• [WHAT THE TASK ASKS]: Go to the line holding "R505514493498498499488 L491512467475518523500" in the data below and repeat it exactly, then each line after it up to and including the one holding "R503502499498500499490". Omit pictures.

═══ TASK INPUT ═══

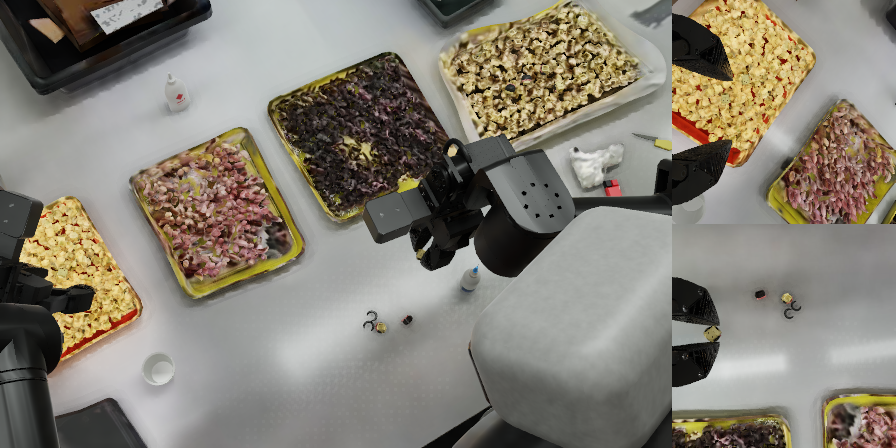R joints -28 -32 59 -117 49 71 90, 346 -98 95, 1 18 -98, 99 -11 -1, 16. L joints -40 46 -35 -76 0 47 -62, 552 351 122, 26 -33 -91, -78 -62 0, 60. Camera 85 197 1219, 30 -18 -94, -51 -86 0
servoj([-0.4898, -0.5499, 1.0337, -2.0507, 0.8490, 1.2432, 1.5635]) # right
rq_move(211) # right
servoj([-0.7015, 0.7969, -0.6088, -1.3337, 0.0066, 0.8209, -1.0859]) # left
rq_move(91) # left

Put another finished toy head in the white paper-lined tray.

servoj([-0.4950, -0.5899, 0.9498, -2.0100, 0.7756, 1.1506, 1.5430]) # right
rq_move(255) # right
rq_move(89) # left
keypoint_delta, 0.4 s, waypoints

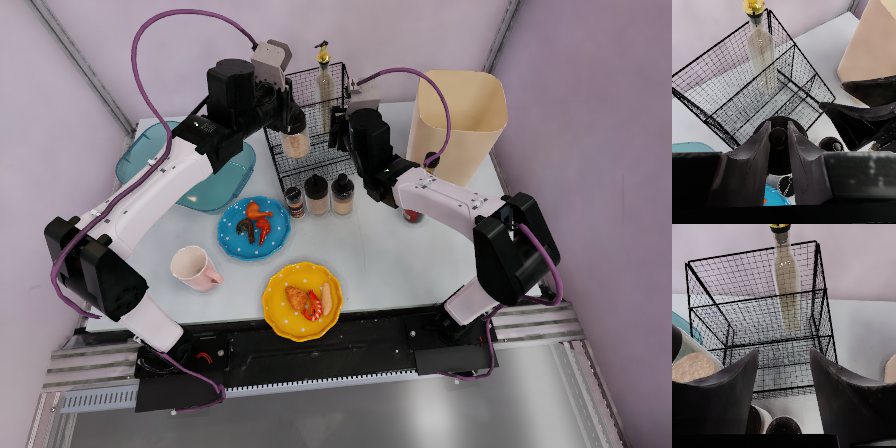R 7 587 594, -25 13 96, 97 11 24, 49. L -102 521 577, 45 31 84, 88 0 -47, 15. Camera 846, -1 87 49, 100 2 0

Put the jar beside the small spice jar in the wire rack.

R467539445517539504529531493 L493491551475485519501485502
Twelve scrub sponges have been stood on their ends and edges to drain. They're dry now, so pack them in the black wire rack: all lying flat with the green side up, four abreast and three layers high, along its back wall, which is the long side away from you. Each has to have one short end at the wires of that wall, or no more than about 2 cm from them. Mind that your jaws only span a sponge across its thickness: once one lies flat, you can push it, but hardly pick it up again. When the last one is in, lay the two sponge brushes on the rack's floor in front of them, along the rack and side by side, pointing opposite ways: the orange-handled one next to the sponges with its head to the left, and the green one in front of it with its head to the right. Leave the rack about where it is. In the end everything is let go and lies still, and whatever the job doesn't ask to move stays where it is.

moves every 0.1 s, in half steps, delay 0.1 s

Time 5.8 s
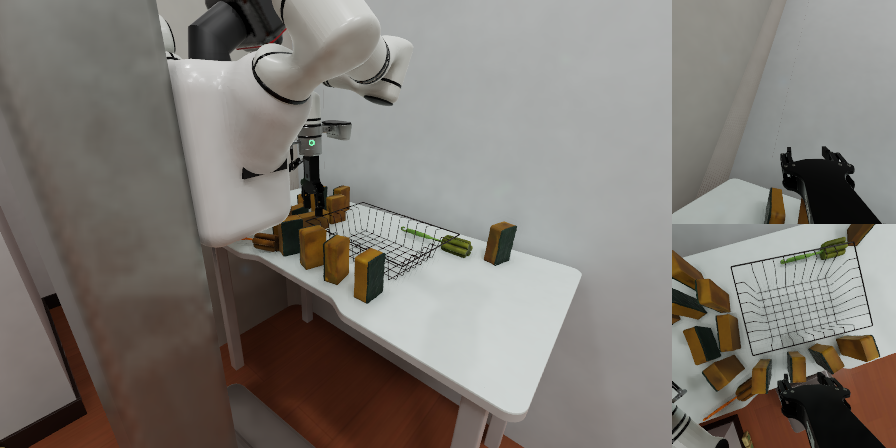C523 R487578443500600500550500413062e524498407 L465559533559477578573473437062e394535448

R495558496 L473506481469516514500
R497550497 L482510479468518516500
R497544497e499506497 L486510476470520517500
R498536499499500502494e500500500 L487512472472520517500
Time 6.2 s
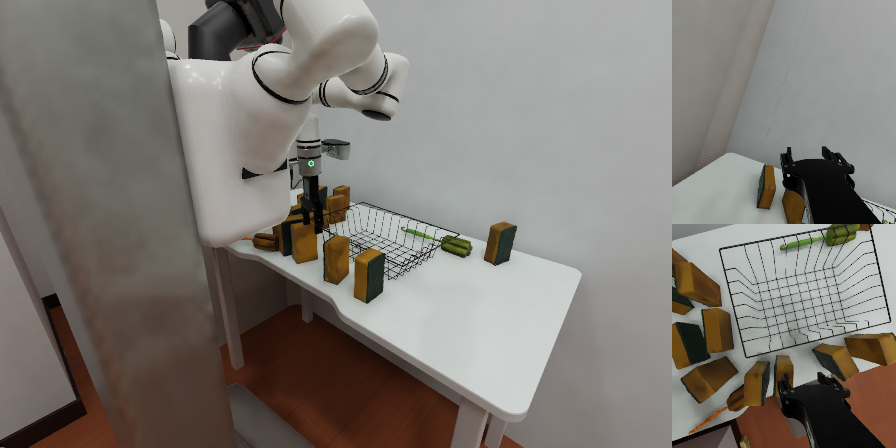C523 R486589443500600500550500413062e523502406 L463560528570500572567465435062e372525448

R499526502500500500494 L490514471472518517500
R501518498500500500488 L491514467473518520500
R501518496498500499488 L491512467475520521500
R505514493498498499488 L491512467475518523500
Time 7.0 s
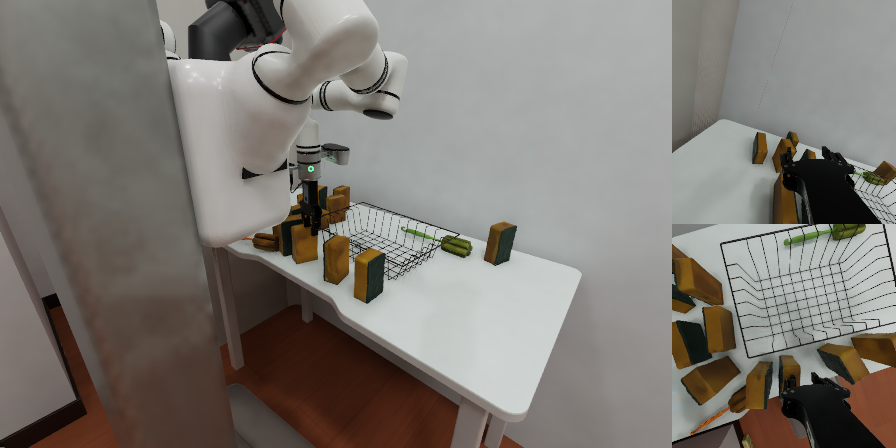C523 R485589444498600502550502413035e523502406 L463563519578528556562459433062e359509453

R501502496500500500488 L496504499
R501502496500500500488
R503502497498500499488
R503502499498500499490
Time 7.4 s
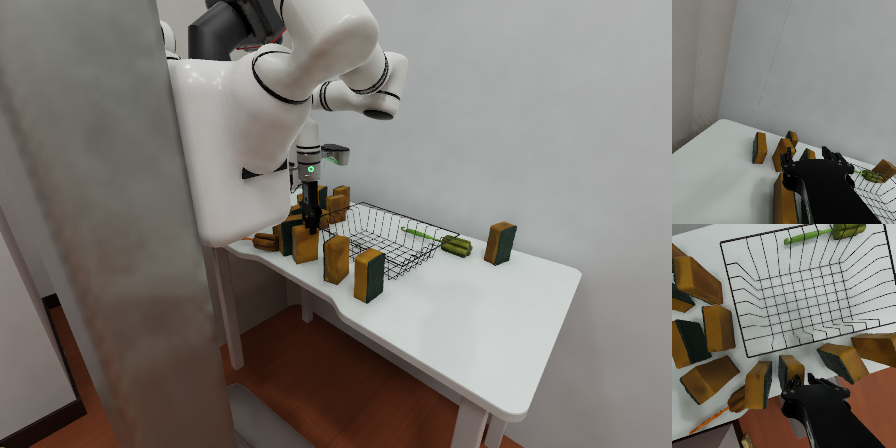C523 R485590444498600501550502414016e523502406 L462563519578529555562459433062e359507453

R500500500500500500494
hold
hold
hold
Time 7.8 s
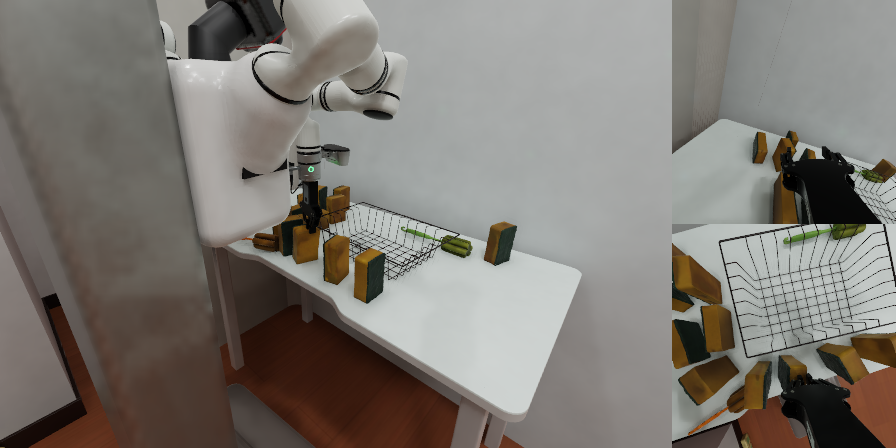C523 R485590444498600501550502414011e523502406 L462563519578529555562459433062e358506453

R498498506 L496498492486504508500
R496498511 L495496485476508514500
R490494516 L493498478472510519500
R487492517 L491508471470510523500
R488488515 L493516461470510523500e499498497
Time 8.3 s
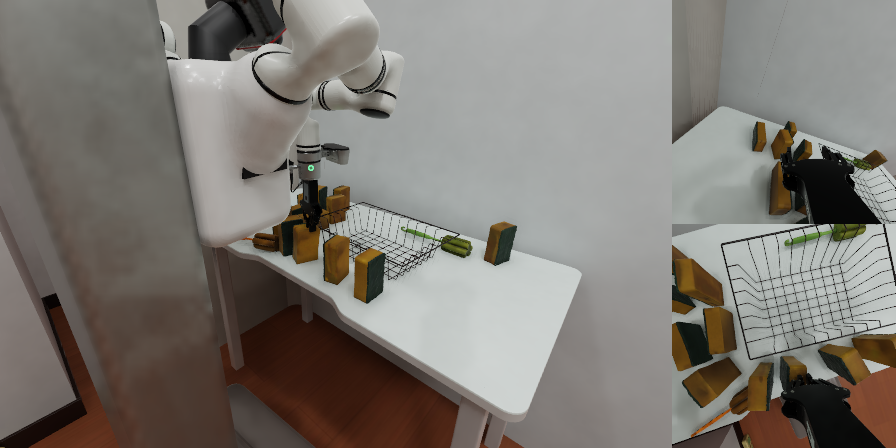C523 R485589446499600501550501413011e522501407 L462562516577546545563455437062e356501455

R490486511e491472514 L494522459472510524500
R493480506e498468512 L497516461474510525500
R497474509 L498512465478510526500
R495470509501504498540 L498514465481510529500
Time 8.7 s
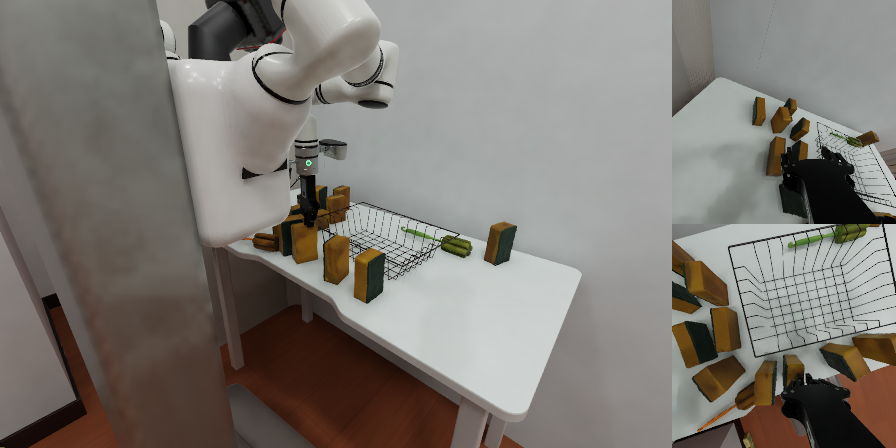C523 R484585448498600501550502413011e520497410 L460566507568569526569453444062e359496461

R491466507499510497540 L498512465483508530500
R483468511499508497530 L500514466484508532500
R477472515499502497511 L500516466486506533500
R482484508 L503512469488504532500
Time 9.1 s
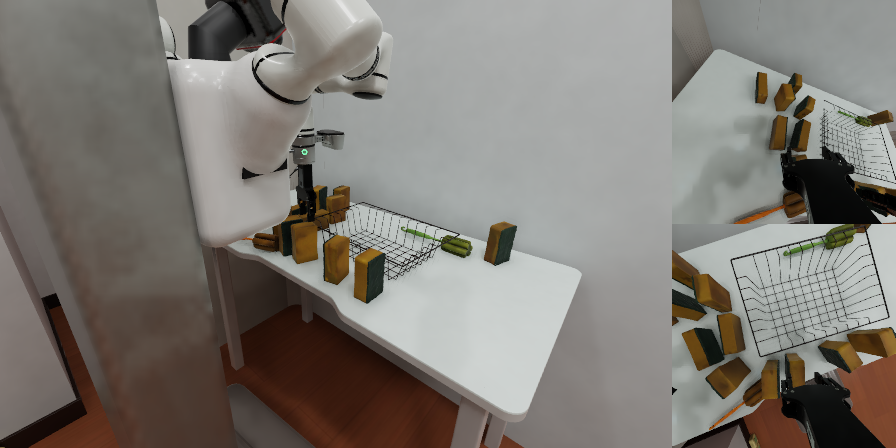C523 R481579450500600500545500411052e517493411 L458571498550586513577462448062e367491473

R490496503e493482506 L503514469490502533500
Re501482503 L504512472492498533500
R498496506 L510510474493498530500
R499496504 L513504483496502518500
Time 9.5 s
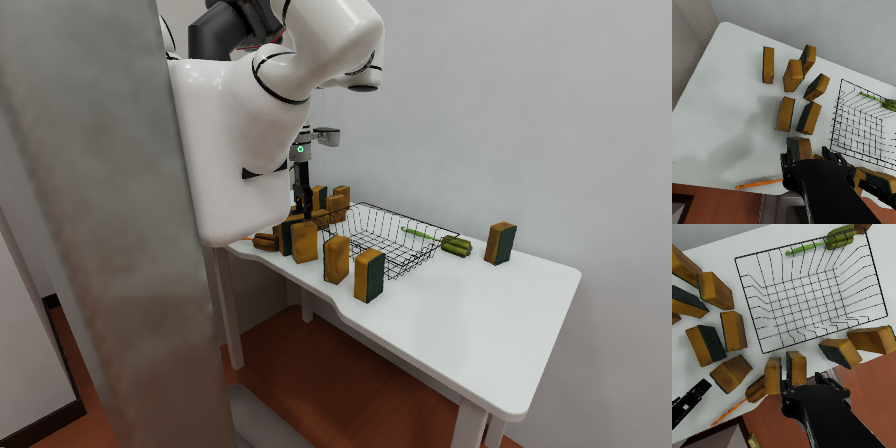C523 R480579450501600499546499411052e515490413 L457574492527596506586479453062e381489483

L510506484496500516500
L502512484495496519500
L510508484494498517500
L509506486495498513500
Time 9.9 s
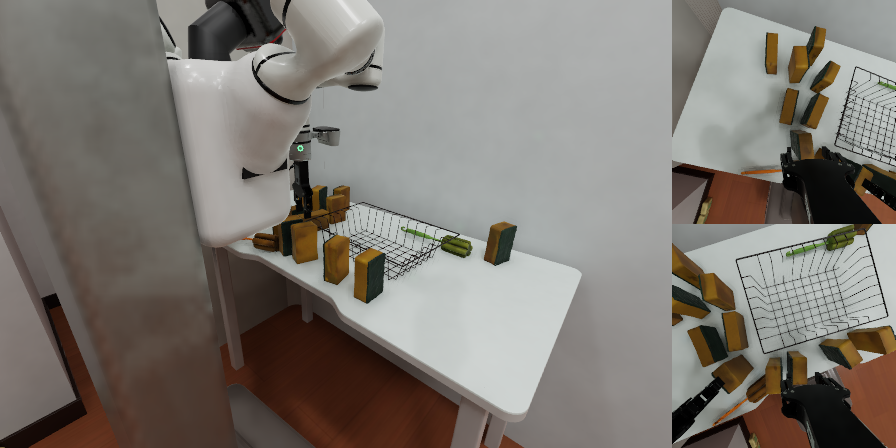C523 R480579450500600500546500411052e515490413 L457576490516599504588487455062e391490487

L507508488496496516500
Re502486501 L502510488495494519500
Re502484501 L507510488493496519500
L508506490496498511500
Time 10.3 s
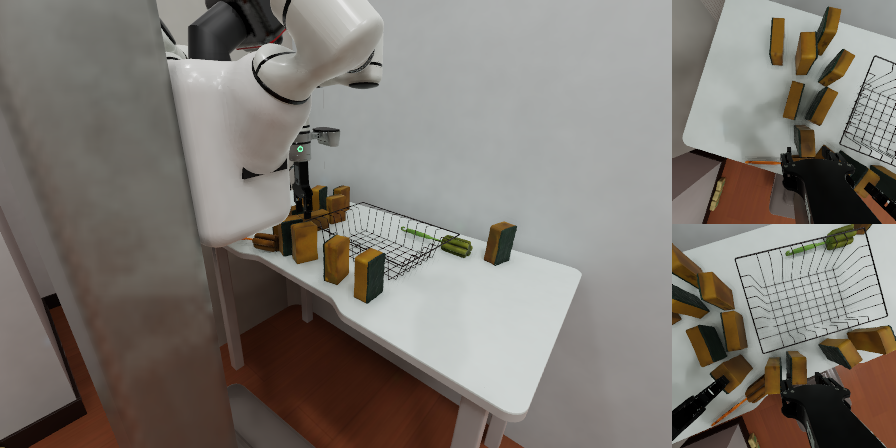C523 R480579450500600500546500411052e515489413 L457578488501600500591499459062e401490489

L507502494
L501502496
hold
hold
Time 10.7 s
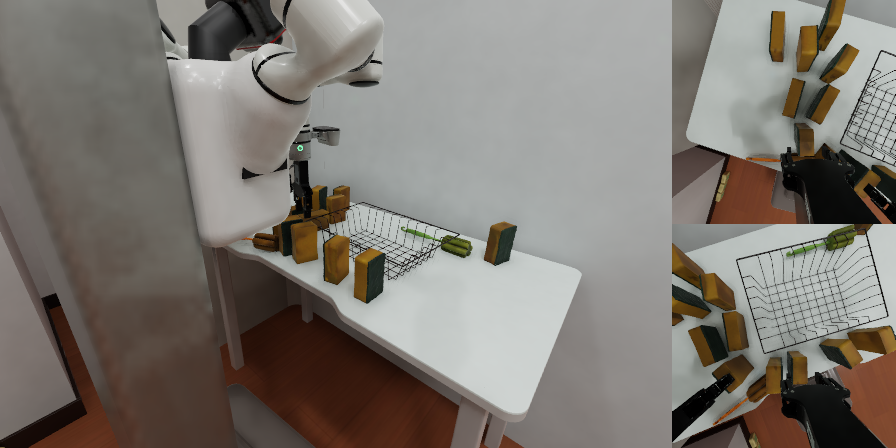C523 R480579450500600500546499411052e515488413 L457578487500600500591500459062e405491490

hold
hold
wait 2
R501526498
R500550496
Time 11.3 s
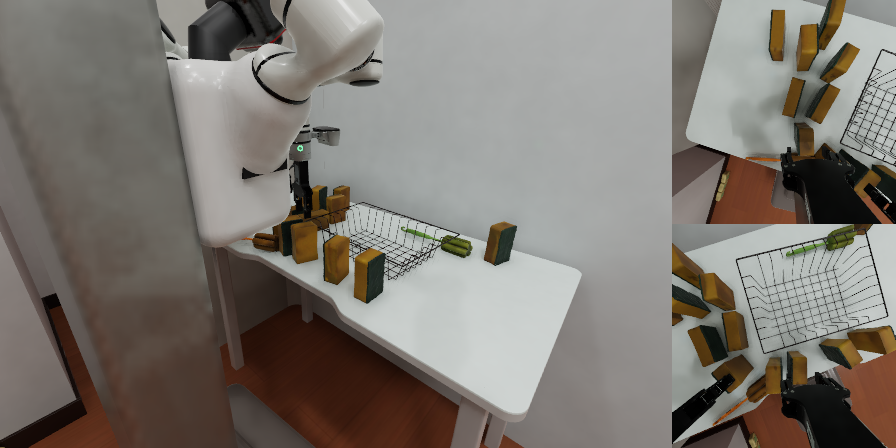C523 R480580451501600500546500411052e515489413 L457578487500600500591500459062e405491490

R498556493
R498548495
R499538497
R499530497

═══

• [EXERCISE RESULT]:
R505514493498498499488 L491512467475518523500
Time 7.0 s
C523 R485589444498600502550502413035e523502406 L463563519578528556562459433062e359509453

R501502496500500500488 L496504499
R501502496500500500488
R503502497498500499488
R503502499498500499490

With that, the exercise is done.